When the man asked, “Are you going back?” Agathon answered “yes”.
Then the man said, "Please, take me back to where I was."
Agathon picked him up again and carried him to his place.
Then the handicapped man said.
“Agaton, you are full of God’s blessings in heaven and on earth.”
Agathon looked up and saw that the man was gone. The handicapped man was an angel of the Lord.
Third, God the Sovereign (Jeremiah 18:7-10)
“Even if I have said that I will uproot, crush, or destroy any nation or nation, 8. As long as that nation returns from the iniquity of which I have warned, I reap the calamity I intended to inflict upon them. 9. But no matter what I said I would establish and plant a certain nation or nation, 10. If those people do not obey my word and do what is evil in my eyes, then I will reap the blessings I have promised them.”
1, when the referee gives a warning.
2, as long as they come back
3, I will reap disaster.
4, obedience is a blessing, disobedience is a judgment.
*** A country girl caught measles in the winter a few years ago. Although not seriously ill, the child had to stay in bed for a while.
But her parents, who had to make money, told them a few things and went out into town.
In other words, it was a promise to 'never get down to bed' and not to get cold. Despite such warnings, the stubborn child went upstairs to cool off with the wind in his pajamas as soon as his parents went to work. And a few days later, the villagers had to bury the child with pneumonia.
Fourth, turn from your evil ways (Jeremiah 18:11-12)
“Therefore, speak now to the people of Judah and to the inhabitants of Jerusalem. 'This is what the Lord says. I am preparing calamities for you, and I have plans to strike you. Therefore, come on, each of you, turn from your own wicked ways, and correct your actions and deeds.' 12. When you say this, they say, 'You don't have to. We will live as we think. We will each act according to the stubbornness of our own evil heart.'”
1, God who encourages repentance.
2, correct your conduct.
3, change your mind.
*** Henry Nowen lived his later life as a humble person.
In <We are all human beings>
Unlike Agathon, I recognized my true desires and spent many years studying at various universities to find a place that could be called home. monastery. I wandered aimlessly through the missionary.
Larche (meaning 方舟 (ark), a community of people with physical and intellectual disabilities, located in France and around the world.
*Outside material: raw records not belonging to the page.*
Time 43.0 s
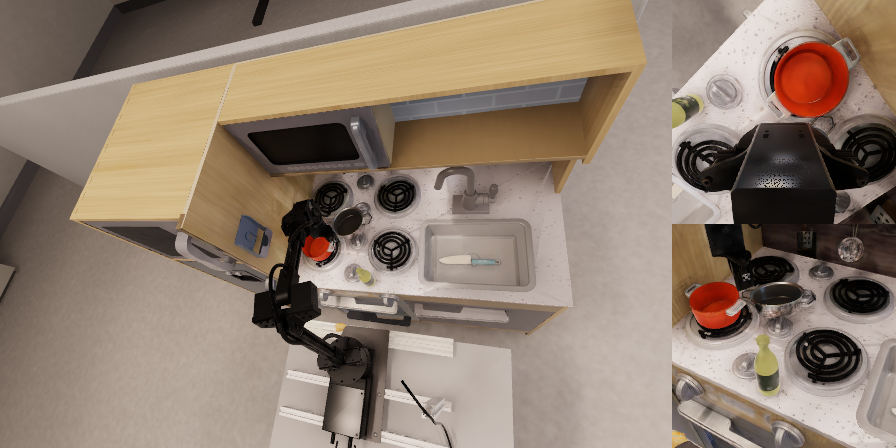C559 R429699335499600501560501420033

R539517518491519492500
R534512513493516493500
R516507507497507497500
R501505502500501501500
Near Toronto, it is the Larsche Daybreak community where Henry Nouwen lived.) He must have met the founder Jean Vanier When he looked right through me.
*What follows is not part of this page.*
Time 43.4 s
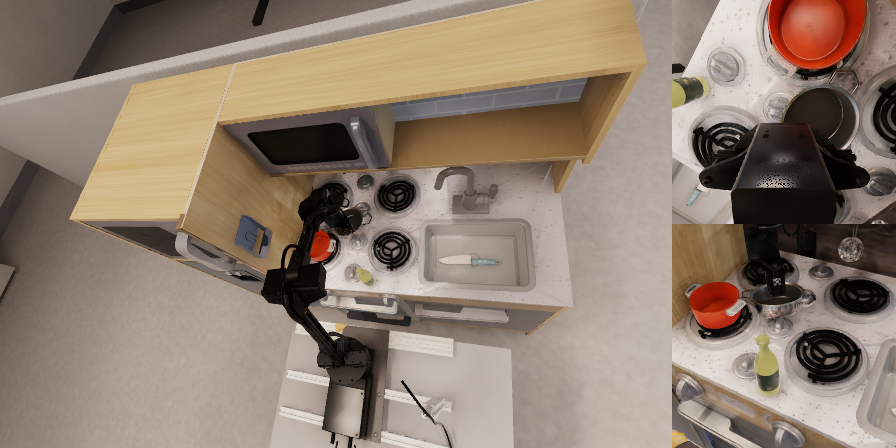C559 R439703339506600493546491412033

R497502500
He says I'm not very happy, but rather anxious and anxious. I figured out that I was still looking for something. “Maybe the people of our community will be your home.”
It took me quite some time to hear that. Finally, in 1986, I left academia and entered Larche Daybreak, Canada.
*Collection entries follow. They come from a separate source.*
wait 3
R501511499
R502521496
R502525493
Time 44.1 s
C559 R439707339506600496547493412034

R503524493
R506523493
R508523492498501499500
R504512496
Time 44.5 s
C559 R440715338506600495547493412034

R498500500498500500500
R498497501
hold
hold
Since then, my life has changed drastically from before.
All my preconceived notions of the church and community. The traditional understanding of who is on the inside and who is on the outside had to be abandoned.
I had to empty my own thoughts and judgments that I had held for a long time. But as a reward. I got a house with deep joy and a new purpose.
I met Adam at Daybreak.
He was a person with severe physical and emotional disabilities, but he was also the one who opened the door for me to enter the dwelling place of God.
As I became friends with Adam and took care of him, I heard this voice of God.
“Blessed are the poor.”
He said that the poor are blessed, not those who help the poor.
“Henry, are you willing to be poor so that I can live with you too?”
Adam taught me that community is built around the fellowship of the weak.
Adam was a man who could not control even one of his own bodies.
He couldn't speak, work, eat alone, or drive a tractor.
In a house of five helpers, I lived with Adam as his helper.
From the outside, helpers are strong and capable, and community members with disabilities are weak and powerless.
But on the inside, the strong man was Adam.
Thanks to Adam, we were able to form a community, to love each other deeply, and to forgive each other's quirks.
Because of Adam's shortcomings, we came to face our own shortcomings.
Together we have formed a community of vulnerable people who give themselves all to one another, appropriately practicing hospitality and solidarity.